Очертания и ритм деревьев интересовали Матисса даже больше, чем цветы — нежные, недолговечные, самых фантастических форм и окрасок, дикорастущие или сплетенные таитянками в гирлянды. Подобно тому как европейская женщина делает макияж, местные жительницы каждое утро украшали свежими цветами себя и свои дома. Цветы были повсюду: они покрывали ковром городские сады, оплетали хижины, спускались по склонам гор. Многие из них были знакомы европейским флористам исключительно в качестве комнатных, горшечных культур: гибискус, бугенвиллея, цветок райской птицы, кротон, филодендрон и таитянская гардения, называемая на острове «тиаре». «Гигантский каладиум растет здесь как ползучий пырей у нас дома, — сообщил Матисс в первый же день пребывания на Таити. — Курчавый папоротник… розовый, белый и желтый жасмин и заросли герани — белой, а не нашей розовой». Порой остров казался ему изобретательно спроектированной на открытом воздухе оранжереей с буйной и пышной растительностью. «Всё так плотно, — писал он, — словно в букете».

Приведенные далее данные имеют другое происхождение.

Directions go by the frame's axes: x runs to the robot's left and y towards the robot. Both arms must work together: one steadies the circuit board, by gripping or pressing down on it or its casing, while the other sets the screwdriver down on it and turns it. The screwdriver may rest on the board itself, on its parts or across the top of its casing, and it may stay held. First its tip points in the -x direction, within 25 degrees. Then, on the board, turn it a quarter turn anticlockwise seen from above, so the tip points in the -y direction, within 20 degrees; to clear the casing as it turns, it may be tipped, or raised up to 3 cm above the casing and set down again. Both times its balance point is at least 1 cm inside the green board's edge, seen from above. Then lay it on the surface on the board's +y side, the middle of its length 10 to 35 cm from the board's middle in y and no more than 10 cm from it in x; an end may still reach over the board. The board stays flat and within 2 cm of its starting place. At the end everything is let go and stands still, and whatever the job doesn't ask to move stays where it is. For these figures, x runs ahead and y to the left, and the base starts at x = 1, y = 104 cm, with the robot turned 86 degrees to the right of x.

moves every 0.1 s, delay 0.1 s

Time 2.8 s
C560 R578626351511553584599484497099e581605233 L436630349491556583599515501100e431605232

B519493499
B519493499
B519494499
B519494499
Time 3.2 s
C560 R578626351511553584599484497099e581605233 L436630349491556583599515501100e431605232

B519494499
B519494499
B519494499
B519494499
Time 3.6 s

Вскоре местные жители по утренним прогулкам художника стали определять время: когда он возвращался из сада епископа, пора было идти на рынок, закрывавшийся в девять. Матисс приходил к себе в отель прежде, чем солнце успевало подняться слишком высоко. В решающие, поворотные моменты своей творческой судьбы — в Аяччо, Кольюре, Танжере, Ницце — он всегда обустраивался в скромных, временных убежищах вроде «Стюарта». Обычно он жил и работал в гостиницах, но на Таити работать у него не получалось. В первые недели он писал жене, что наблюдает картины, открывающиеся перед его взором, отстраненно, словно зритель в кинотеатре. В состоянии апатии Матисс пребывал почти три месяца. С одной стороны, ему казалось, что он бездельничает, но, с другой, он понимал, что все не бесполезно, что он накапливает впечатления для будущих работ. Художник фотографировал деревья, море и побережье, но слишком детальные снимки не удовлетворяли его. То, что он так напряженно искал, удавалось ловить в моментальных зарисовках: за ними еще смутно, но уже проглядывал новый поворот его манеры.